Distribution Matching for Crowd Counting
- URL: http://arxiv.org/abs/2009.13077v2
- Date: Sun, 25 Oct 2020 23:53:54 GMT
- Title: Distribution Matching for Crowd Counting
- Authors: Boyu Wang, Huidong Liu, Dimitris Samaras, Minh Hoai
- Abstract summary: We show that imposing Gaussians to annotations hurts generalization performance.
We propose to use Distribution Matching for crowd COUNTing (DM-Count)
In terms of Mean Absolute Error, DM-Count outperforms the previous state-of-the-art methods.

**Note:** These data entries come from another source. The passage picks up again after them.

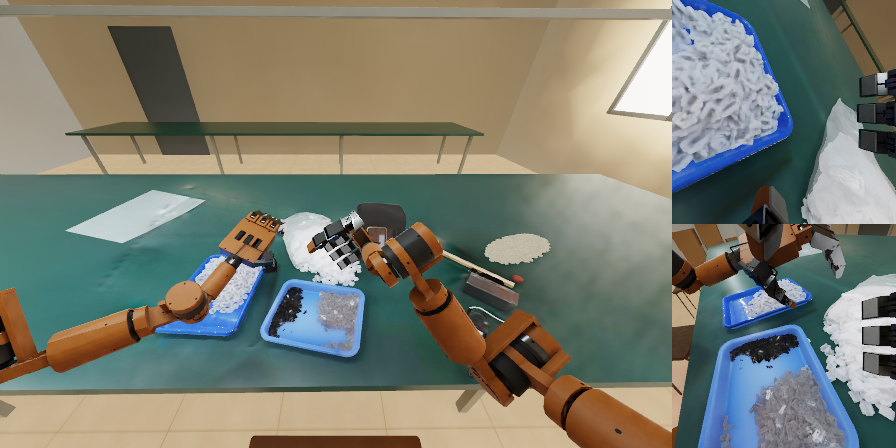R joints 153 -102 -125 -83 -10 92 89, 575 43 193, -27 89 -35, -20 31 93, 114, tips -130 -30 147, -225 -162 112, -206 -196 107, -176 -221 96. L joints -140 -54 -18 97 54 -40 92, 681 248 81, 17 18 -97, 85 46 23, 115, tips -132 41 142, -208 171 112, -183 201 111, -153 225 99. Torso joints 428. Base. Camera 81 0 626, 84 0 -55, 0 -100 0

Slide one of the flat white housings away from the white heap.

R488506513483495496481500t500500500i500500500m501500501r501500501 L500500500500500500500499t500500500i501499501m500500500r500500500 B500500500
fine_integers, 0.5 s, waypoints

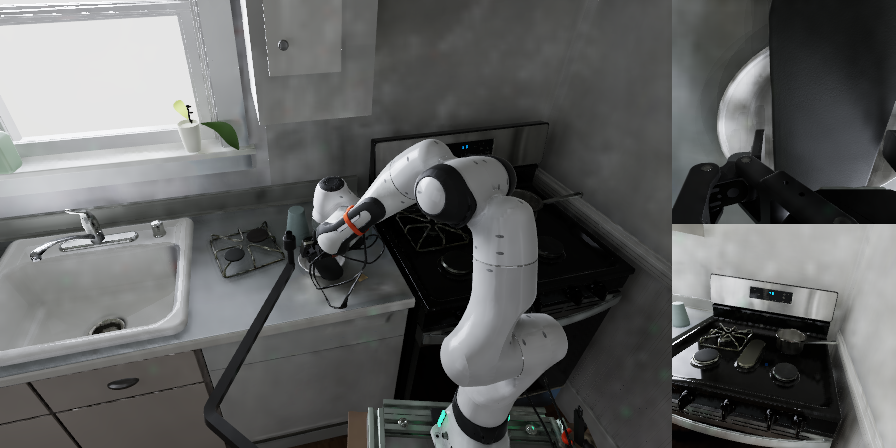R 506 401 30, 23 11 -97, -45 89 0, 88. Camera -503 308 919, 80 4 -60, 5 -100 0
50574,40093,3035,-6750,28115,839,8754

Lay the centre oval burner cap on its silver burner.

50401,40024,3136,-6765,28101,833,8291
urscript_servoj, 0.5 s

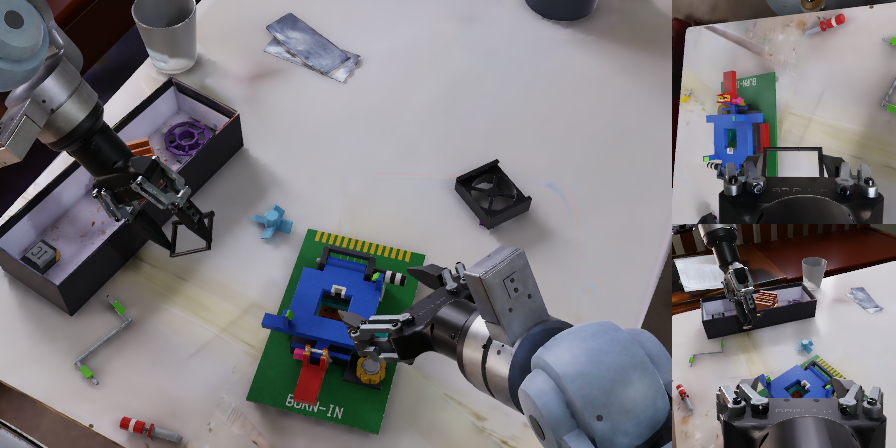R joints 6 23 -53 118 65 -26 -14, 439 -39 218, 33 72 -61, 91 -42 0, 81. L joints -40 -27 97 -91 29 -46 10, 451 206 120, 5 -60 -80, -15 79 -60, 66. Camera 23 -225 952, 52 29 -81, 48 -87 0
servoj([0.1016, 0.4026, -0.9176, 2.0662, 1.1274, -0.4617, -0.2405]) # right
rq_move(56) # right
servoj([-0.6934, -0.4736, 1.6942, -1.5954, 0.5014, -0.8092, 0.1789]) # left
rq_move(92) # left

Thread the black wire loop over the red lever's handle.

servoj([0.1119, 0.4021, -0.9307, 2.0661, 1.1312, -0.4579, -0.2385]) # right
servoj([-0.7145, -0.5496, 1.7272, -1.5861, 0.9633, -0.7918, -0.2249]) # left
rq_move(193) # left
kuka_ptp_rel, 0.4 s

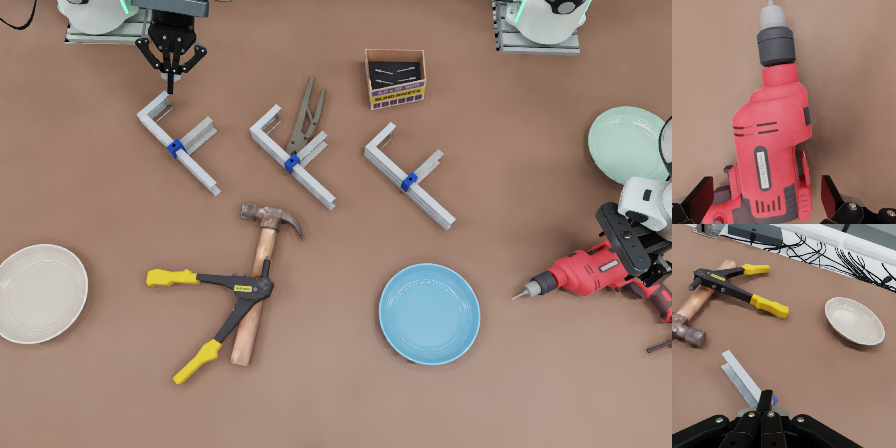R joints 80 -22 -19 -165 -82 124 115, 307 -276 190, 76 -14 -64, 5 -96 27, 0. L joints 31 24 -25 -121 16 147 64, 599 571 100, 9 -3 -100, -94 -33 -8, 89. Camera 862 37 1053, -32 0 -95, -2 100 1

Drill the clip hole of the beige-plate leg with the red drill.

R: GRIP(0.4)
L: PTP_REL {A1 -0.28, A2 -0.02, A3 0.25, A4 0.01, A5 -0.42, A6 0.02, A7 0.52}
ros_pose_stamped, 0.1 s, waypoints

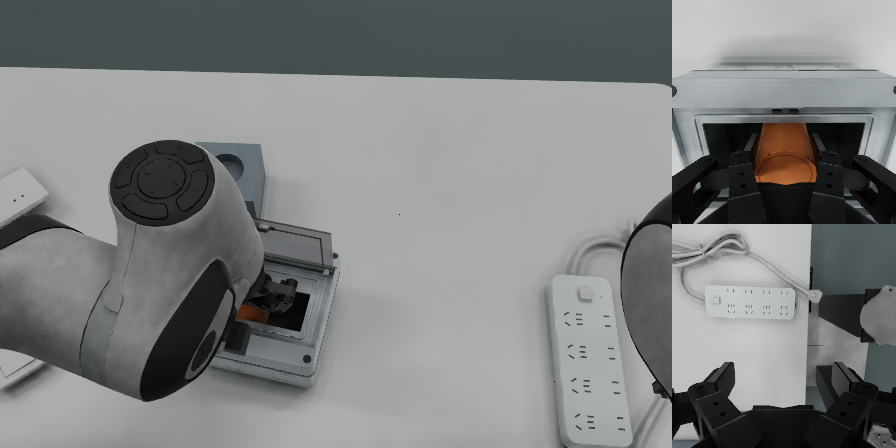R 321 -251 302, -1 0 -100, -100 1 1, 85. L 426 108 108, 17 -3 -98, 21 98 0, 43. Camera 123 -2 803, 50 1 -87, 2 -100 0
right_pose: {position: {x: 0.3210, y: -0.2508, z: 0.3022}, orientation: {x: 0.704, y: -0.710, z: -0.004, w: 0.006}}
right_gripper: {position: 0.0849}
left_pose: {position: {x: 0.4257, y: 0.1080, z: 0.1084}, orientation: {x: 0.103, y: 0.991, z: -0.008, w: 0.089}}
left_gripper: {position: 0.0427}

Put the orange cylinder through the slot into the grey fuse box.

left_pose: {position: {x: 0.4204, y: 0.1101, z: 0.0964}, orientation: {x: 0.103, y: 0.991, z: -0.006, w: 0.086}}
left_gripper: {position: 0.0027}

- Score: 51.90971145453012
- License: http://arxiv.org/licenses/nonexclusive-distrib/1.0/
- Abstract: In crowd counting, each training image contains multiple people, where each
person is annotated by a dot. Existing crowd counting methods need to use a
Gaussian to smooth each annotated dot or to estimate the likelihood of every
pixel given the annotated point. In this paper, we show that imposing Gaussians
to annotations hurts generalization performance. Instead, we propose to use
Distribution Matching for crowd COUNTing (DM-Count). In DM-Count, we use
Optimal Transport (OT) to measure the similarity between the normalized
predicted density map and the normalized ground truth density map. To stabilize
OT computation, we include a Total Variation loss in our model. We show that
the generalization error bound of DM-Count is tighter than that of the Gaussian
smoothed methods. In terms of Mean Absolute Error, DM-Count outperforms the
previous state-of-the-art methods by a large margin on two large-scale counting
datasets, UCF-QNRF and NWPU, and achieves the state-of-the-art results on the
ShanghaiTech and UCF-CC50 datasets. DM-Count reduced the error of the
state-of-the-art published result by approximately 16%. Code is available at
https://github.com/cvlab-stonybrook/DM-Count.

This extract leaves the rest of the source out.